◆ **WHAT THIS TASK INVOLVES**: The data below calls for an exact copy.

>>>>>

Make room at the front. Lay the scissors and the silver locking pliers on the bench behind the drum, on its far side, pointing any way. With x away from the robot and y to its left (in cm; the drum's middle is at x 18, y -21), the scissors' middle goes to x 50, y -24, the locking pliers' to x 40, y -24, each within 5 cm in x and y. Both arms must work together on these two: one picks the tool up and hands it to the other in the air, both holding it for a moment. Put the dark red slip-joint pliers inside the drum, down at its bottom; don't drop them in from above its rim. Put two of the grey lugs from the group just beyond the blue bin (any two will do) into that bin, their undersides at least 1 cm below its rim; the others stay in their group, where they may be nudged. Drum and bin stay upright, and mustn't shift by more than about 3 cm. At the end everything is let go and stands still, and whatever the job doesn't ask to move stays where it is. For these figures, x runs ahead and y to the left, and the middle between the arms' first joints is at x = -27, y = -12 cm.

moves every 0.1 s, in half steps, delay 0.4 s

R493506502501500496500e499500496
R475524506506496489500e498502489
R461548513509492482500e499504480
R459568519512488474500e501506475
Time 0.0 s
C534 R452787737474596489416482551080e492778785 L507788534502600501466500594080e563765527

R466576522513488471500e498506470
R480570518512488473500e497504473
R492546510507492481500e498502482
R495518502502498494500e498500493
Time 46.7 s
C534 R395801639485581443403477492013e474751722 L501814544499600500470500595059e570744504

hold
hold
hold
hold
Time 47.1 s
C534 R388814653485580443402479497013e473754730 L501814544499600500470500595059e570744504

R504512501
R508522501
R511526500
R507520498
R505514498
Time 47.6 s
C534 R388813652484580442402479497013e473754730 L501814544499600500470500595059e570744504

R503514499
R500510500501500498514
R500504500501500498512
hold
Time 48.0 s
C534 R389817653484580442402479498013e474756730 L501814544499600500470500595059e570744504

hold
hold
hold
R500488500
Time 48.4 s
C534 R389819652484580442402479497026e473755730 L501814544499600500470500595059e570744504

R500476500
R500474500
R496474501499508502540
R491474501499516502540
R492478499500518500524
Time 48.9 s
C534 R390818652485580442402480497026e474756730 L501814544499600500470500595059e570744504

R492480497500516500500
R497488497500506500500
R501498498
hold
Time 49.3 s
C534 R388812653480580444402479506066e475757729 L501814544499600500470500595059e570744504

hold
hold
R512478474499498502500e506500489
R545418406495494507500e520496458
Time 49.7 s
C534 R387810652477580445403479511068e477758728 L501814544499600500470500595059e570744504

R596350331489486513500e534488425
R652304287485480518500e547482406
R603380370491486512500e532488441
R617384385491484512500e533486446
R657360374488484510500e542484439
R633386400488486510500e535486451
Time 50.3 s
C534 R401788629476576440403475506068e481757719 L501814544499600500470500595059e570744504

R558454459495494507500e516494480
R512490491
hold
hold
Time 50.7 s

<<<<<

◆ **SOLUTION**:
Make room at the front. Lay the scissors and the silver locking pliers on the bench behind the drum, on its far side, pointing any way. With x away from the robot and y to its left (in cm; the drum's middle is at x 18, y -21), the scissors' middle goes to x 50, y -24, the locking pliers' to x 40, y -24, each within 5 cm in x and y. Both arms must work together on these two: one picks the tool up and hands it to the other in the air, both holding it for a moment. Put the dark red slip-joint pliers inside the drum, down at its bottom; don't drop them in from above its rim. Put two of the grey lugs from the group just beyond the blue bin (any two will do) into that bin, their undersides at least 1 cm below its rim; the others stay in their group, where they may be nudged. Drum and bin stay upright, and mustn't shift by more than about 3 cm. At the end everything is let go and stands still, and whatever the job doesn't ask to move stays where it is. For these figures, x runs ahead and y to the left, and the middle between the arms' first joints is at x = -27, y = -12 cm.

moves every 0.1 s, in half steps, delay 0.4 s

R493506502501500496500e499500496
R475524506506496489500e498502489
R461548513509492482500e499504480
R459568519512488474500e501506475
Time 0.0 s
C534 R452787737474596489416482551080e492778785 L507788534502600501466500594080e563765527

R466576522513488471500e498506470
R480570518512488473500e497504473
R492546510507492481500e498502482
R495518502502498494500e498500493
Time 46.7 s
C534 R395801639485581443403477492013e474751722 L501814544499600500470500595059e570744504

hold
hold
hold
hold
Time 47.1 s
C534 R388814653485580443402479497013e473754730 L501814544499600500470500595059e570744504

R504512501
R508522501
R511526500
R507520498
R505514498
Time 47.6 s
C534 R388813652484580442402479497013e473754730 L501814544499600500470500595059e570744504

R503514499
R500510500501500498514
R500504500501500498512
hold
Time 48.0 s
C534 R389817653484580442402479498013e474756730 L501814544499600500470500595059e570744504

hold
hold
hold
R500488500
Time 48.4 s
C534 R389819652484580442402479497026e473755730 L501814544499600500470500595059e570744504

R500476500
R500474500
R496474501499508502540
R491474501499516502540
R492478499500518500524
Time 48.9 s
C534 R390818652485580442402480497026e474756730 L501814544499600500470500595059e570744504

R492480497500516500500
R497488497500506500500
R501498498
hold
Time 49.3 s
C534 R388812653480580444402479506066e475757729 L501814544499600500470500595059e570744504

hold
hold
R512478474499498502500e506500489
R545418406495494507500e520496458
Time 49.7 s
C534 R387810652477580445403479511068e477758728 L501814544499600500470500595059e570744504

R596350331489486513500e534488425
R652304287485480518500e547482406
R603380370491486512500e532488441
R617384385491484512500e533486446
R657360374488484510500e542484439
R633386400488486510500e535486451
Time 50.3 s
C534 R401788629476576440403475506068e481757719 L501814544499600500470500595059e570744504

R558454459495494507500e516494480
R512490491
hold
hold
Time 50.7 s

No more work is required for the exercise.